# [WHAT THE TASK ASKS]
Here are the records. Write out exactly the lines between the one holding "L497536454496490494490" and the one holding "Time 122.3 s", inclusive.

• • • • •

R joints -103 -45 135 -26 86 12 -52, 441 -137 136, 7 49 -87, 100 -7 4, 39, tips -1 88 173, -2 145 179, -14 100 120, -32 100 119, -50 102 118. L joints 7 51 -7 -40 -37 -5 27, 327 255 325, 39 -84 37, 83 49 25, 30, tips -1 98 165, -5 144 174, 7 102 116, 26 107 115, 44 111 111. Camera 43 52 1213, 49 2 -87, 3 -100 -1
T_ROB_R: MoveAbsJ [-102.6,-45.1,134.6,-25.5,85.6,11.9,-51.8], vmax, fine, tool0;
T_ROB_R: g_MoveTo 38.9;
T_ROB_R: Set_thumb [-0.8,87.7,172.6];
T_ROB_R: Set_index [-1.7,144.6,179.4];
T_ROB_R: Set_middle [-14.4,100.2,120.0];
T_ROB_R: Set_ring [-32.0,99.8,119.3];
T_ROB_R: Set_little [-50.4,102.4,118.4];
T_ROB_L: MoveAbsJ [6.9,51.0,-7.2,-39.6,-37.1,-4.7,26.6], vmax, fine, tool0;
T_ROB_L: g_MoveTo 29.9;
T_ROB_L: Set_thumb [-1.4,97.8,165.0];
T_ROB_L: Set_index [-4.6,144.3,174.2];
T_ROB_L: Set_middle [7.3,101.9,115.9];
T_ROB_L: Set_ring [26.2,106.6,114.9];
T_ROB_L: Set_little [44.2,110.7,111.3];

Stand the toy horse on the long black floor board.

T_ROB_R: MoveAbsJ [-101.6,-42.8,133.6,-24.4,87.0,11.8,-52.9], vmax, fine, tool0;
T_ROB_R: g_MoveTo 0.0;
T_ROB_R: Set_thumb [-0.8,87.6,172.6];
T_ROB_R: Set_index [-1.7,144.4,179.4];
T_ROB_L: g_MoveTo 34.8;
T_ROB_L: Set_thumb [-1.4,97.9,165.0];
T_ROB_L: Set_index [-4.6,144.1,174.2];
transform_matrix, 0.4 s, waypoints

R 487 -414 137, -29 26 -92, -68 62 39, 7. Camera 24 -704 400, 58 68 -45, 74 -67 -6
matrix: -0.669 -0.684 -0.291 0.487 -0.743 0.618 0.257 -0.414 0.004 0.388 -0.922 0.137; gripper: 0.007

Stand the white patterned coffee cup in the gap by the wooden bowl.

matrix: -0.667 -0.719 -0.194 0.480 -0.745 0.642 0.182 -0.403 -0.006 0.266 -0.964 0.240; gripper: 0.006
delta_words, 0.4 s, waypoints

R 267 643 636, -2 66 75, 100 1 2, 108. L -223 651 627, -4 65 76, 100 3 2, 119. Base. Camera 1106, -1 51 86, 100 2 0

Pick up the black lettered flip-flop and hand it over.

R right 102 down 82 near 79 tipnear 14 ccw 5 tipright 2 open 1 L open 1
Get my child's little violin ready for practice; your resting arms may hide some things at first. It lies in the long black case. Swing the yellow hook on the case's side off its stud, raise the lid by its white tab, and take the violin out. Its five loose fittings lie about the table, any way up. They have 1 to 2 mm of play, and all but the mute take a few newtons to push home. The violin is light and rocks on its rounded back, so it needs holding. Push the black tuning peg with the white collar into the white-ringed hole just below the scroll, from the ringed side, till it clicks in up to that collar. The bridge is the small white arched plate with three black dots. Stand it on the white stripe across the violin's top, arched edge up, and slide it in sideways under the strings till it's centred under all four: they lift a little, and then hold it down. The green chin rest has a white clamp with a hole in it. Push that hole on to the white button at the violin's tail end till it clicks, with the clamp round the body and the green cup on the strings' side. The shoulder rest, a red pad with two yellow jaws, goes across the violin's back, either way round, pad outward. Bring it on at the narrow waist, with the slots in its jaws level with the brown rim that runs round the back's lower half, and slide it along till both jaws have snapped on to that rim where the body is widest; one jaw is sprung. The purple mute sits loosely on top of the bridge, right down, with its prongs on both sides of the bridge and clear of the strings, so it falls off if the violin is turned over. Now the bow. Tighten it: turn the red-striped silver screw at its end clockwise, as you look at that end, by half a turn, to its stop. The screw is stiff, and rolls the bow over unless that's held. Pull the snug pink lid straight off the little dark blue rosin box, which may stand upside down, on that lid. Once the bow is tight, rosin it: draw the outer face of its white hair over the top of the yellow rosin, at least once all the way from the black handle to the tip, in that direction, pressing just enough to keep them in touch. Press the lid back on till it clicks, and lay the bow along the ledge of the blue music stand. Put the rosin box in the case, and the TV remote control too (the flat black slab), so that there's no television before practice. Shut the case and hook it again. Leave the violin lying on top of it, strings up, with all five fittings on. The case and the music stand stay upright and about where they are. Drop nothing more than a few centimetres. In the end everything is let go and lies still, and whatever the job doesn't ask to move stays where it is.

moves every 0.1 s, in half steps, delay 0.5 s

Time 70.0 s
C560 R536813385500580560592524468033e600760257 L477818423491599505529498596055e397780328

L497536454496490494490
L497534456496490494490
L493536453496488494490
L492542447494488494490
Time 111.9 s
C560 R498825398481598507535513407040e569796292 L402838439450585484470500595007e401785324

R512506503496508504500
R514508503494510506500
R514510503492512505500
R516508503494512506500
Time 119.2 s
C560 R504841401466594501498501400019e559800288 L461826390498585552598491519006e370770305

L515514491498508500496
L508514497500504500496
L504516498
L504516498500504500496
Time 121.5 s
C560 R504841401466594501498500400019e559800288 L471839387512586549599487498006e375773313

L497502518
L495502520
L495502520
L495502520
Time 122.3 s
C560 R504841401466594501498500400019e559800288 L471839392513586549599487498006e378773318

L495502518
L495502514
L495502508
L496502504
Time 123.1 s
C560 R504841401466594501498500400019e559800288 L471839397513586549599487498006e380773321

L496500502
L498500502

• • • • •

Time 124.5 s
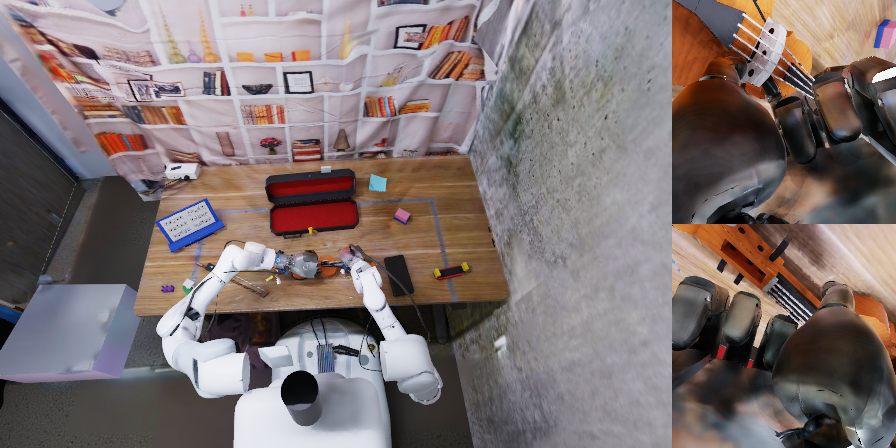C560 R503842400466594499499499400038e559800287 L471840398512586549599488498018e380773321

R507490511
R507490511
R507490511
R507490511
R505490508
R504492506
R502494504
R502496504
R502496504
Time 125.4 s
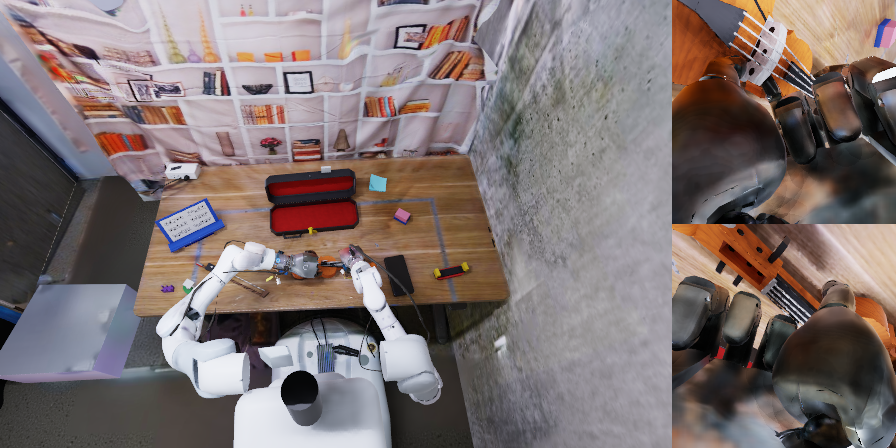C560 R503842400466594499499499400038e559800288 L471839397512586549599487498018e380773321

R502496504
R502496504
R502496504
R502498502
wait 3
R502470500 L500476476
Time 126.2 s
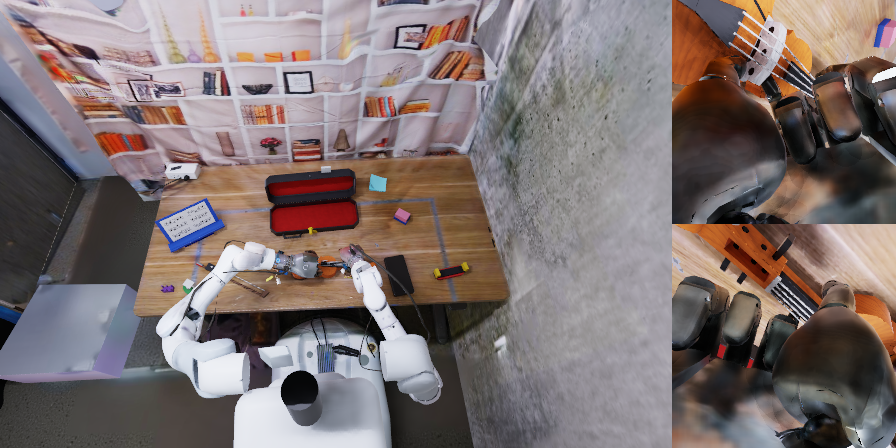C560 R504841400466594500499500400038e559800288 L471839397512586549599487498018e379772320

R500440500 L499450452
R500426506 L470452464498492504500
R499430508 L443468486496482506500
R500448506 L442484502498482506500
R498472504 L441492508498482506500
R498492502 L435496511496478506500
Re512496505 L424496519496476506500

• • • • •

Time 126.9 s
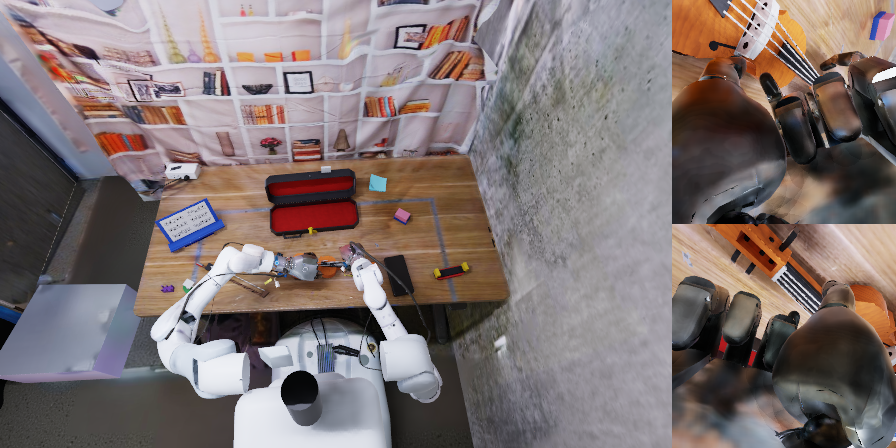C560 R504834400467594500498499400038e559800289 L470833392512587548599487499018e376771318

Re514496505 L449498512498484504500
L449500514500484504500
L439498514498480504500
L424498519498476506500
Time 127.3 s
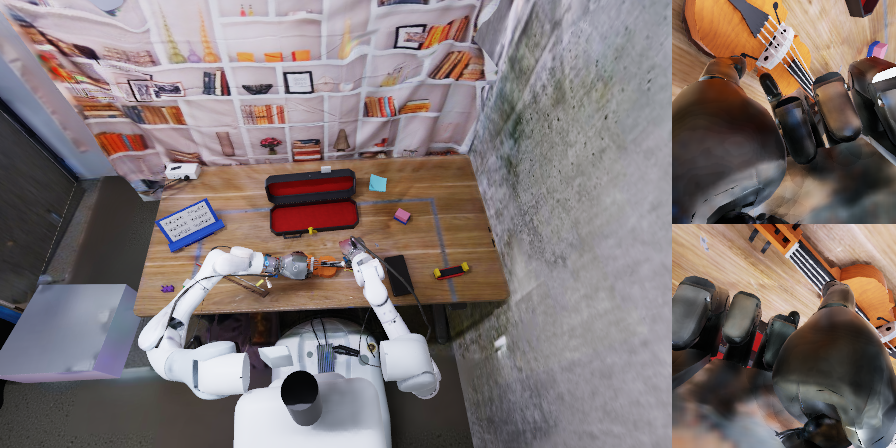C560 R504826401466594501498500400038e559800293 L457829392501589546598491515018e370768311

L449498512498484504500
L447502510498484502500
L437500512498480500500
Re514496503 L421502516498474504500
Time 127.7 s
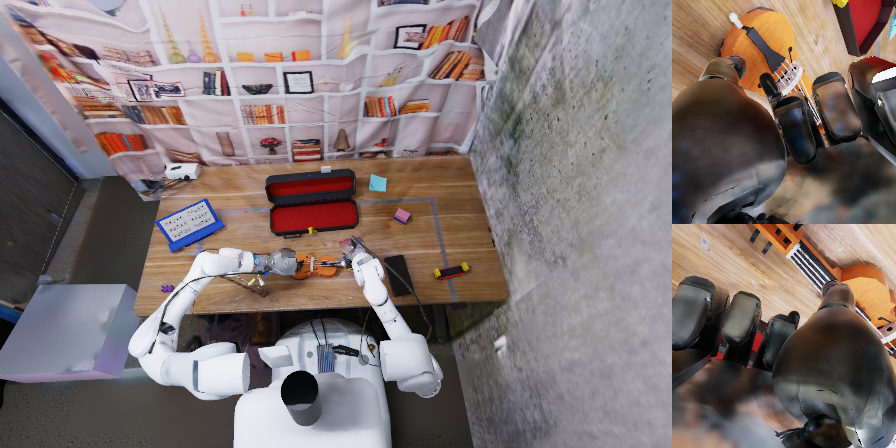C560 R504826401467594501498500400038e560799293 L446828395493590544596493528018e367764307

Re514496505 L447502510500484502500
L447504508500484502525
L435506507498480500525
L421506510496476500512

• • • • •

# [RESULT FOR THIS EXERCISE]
L497536454496490494490
L497534456496490494490
L493536453496488494490
L492542447494488494490
Time 111.9 s
C560 R498825398481598507535513407040e569796292 L402838439450585484470500595007e401785324

R512506503496508504500
R514508503494510506500
R514510503492512505500
R516508503494512506500
Time 119.2 s
C560 R504841401466594501498501400019e559800288 L461826390498585552598491519006e370770305

L515514491498508500496
L508514497500504500496
L504516498
L504516498500504500496
Time 121.5 s
C560 R504841401466594501498500400019e559800288 L471839387512586549599487498006e375773313

L497502518
L495502520
L495502520
L495502520
Time 122.3 s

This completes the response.